This add recently popped up on the sidebar of my Facebook page.
And it got under my skin.
It is so misleading. I thought.
Chances are the photo shoot for this ad has been on this woman's calendar for a while. And for the past few months she's been hitting the gym, maybe even twice a day. She's probably cut all carbs from her diet and is subsisting on steamed broccoli and chicken. She's been focused because she knows her body is going to be in front of a camera and she wants it to look good. She's getting paid for it to look good. And there's nothing wrong with that. You can earn a living doing that (or supplement a teacher's salary).
But her image next to the phrase "Goodbye size 14, Hello size 8" is misleading. She is most likely NOT a size eight. Maybe a two or a four, but not an eight. And she doesn't take a pill to get where she is, she works hard, she's meticulous about her diet. Which is fine. But the whole ad implies that if you take the product you'll get the results pictured. Not true.
So how does this make the viewer feel? What if you're thinking: "Hey! Wait I'm a size eight and I don't look like that!" Or what if you're thinking: "Gosh I wish I had her abs. If only I hadn't eaten that brownie." Or maybe your thinking: "I bet she has no kids, that's why she looks like that." Or: "If she has kids she must not be a very good mom because she must spend all her time in the gym to look like that." Or maybe its: "This ad is misleading, someone should do something."
Someone should do something and that someone is you.
For years people have lobbied the ad industry to change the way they depict women in advertising.
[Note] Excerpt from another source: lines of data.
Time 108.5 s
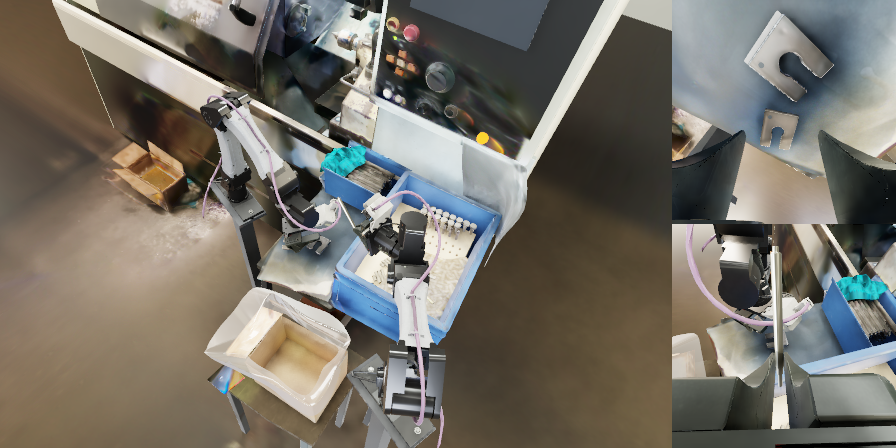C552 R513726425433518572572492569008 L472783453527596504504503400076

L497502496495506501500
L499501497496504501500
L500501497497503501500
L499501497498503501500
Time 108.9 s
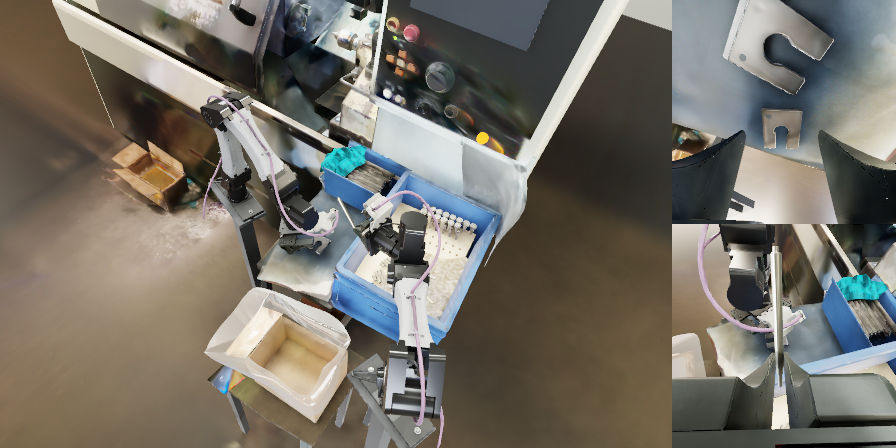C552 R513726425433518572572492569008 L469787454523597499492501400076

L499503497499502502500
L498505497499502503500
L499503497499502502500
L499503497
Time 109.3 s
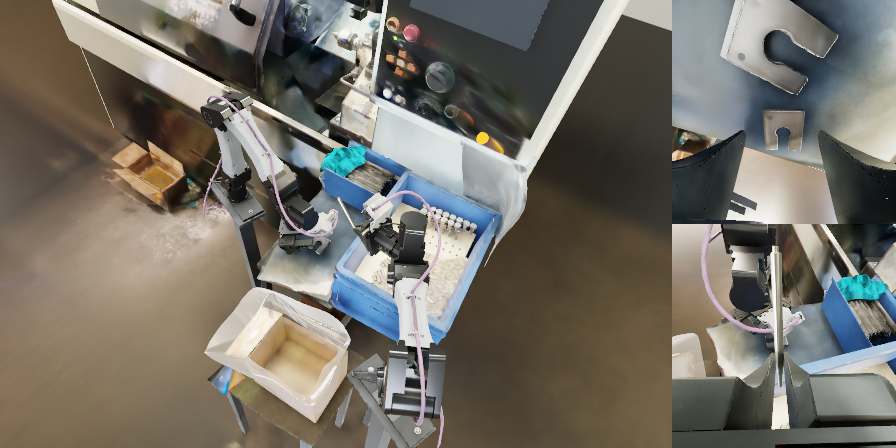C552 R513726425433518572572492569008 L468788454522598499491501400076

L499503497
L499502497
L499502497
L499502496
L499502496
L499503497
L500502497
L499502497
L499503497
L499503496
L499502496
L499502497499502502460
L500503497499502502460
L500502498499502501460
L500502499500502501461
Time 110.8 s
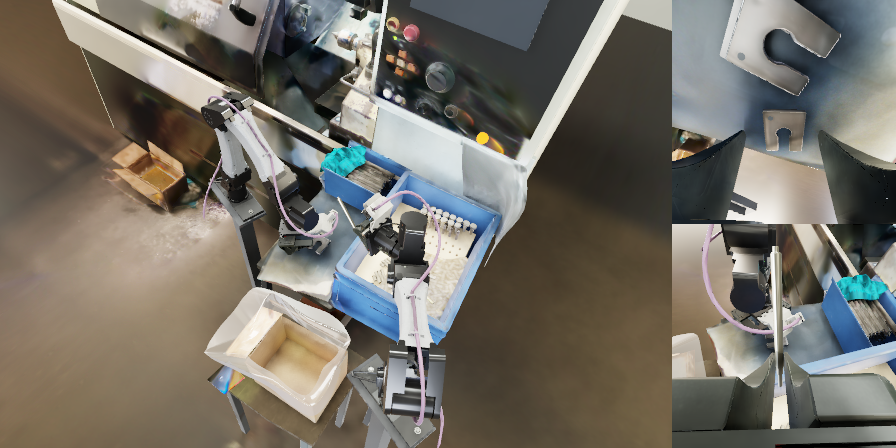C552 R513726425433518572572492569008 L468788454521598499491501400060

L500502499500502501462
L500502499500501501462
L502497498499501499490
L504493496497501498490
But it hasn't really changed: women are often objectified and ads are often misleading, showing "unrealistic" figures. And it is not going to change. In fact it is getting worse. All you have to do is browse Pinterest to find all kinds of pinable images that mimic the very ads women are lobbying against. The thing is that advertisers aren't the ones making them, we are.
To blame the ad industry or ban yourself from Pinterest or Instagram isn't the answer. Because that makes you the victim. It takes the responsibility out of your hands and puts it somewhere else, where it doesn't belong. The truth is that the responsibility rests solely on you. It is your mind. You have the power to take every thought captive.
Take every thought captive. Wrestle and wrangle the negative thoughts. Identify them as unhelpful and replace them with truth.
We spend so much time comparing and criticizing: "I bet she has no kids, that's why she looks like that. If I didn't have kids to chase after then maybe I'd have the time to have a six pack." It's a sign of insecurity. And I'm the first to get into that line. Insecure. It is the shadow that's haunted me most of my life. Insecurity leads to comparison.
I love the way Dr. Brene Brown puts it in her book Daring Greatly:
"We rarely engage in self-righteous judgement when we feel confident about our decisions: I'm not going to practically knock myself unconscious with a shaming eye roll about your nonorganic milk if I feel good about what I'm feeding my children. But if doubt lurks beneath my choices, that self-righteous critic will spring to life…to confirm that, at the very least, I'm better than you."
I used to compare for two reasons: to disparage myself, rip myself apart and goad myself to do better or I'd compare myself to others to build myself up by taking them down a notch.
I've gotten better at silencing that self-shaming critic, the one that would have looked at this ad and heaped guilt upon my head for whatever thing I'd eaten that I wasn't "supposed" to. That voice is dead. Now I battle the critic that puts other people down; the thoughts that make me "the most right" or at least righter than her: "At least I'm not striving to look like that anymore. It must kill her to have to keep that up." And that thought is just as damaging as the self critic because it boosts my confidence at HER expense. What kind of confidence is that? A quick fix for the insecurity I feel, certainly not a lasting, life changing confidence. THAT kind can only come with believing the truth and living with grace that lets other people be who they are.
The next time you find yourself beginning to compare and criticize, do yourself a favor. Take that thought captive. Wrestle it. Wrangle it down. Identify it as unhelpful and replace it with truth. And if something truthful and positive escapes you, you can at least think: "I hope that woman has a nice day."...even if the woman is the one staring back at you in the mirror.
How do you deal with your inner critic? What was your first thought viewing this ad?